McGirr A, Paris J, Lesage A, Renaud J, Turecki G. Can. J. Psychiatry 2009; 54(2): 87-92.

Affiliation

University of Toronto, Toronto, Ontario; Graduate Student, McGill Group for Suicide Studies, Douglas Hospital Research Centre, McGill University, Montreal, Quebec.

Copyright

(Copyright © 2009, Canadian Psychiatric Association, Publisher SAGE Publications)

DOI

unavailable

PMID

19254439

Abstract

Objective: To clarify whether certain Diagnostic and Statistical Manual of Mental Disorders, Fourth Edition (DSM-IV), borderline personality disorder (BPD) symptoms are more prevalent among people who die by suicide, and thereby better predict suicide risk. Method: A psychological autopsy method with best informants was used to investigate DSM-IV BPD symptoms and suicide risk among people who died by suicide and met criteria for BPD (n = 62), and BPD control subjects (n = 35). Results: BPD symptoms in people who died by suicide were less likely to include affective instability and paranoid ideation-dissociative symptoms. The negative association between paranoid ideation-dissociative symptoms and suicide was independent of all other BPD symptoms, Cluster B comorbidity, and alcohol dependence.
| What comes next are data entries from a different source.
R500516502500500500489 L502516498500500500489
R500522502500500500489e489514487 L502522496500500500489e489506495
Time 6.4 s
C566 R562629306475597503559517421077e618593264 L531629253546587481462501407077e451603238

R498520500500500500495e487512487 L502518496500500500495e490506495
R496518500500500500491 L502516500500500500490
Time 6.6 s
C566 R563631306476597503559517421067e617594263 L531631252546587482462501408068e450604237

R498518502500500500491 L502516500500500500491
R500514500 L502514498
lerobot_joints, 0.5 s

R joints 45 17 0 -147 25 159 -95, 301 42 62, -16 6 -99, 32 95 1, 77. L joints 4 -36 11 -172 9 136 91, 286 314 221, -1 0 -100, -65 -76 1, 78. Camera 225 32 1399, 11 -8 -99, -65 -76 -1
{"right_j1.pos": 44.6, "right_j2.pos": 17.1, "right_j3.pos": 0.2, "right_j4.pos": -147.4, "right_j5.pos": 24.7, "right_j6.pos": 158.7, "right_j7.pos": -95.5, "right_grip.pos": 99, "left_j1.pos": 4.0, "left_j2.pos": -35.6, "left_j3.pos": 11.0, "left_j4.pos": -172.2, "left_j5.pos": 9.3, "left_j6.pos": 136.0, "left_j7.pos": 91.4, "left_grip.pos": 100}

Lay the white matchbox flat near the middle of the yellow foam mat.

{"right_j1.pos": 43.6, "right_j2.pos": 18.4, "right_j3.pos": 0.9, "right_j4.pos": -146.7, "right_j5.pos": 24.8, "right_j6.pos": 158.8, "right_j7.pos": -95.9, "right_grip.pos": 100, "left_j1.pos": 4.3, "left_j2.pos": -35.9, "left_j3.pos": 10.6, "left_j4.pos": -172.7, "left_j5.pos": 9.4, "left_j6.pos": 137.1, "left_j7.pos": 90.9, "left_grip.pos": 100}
Conclusions: We found that discrete DSM-IV BPD symptoms differentiate people with BPD who die by suicide and those who do not. People with BPD who go on to die by suicide appear to constitute a specific subgroup of those who meet criteria for BPD, characterized by different general clinical presentation, but also by different characteristics within BPD.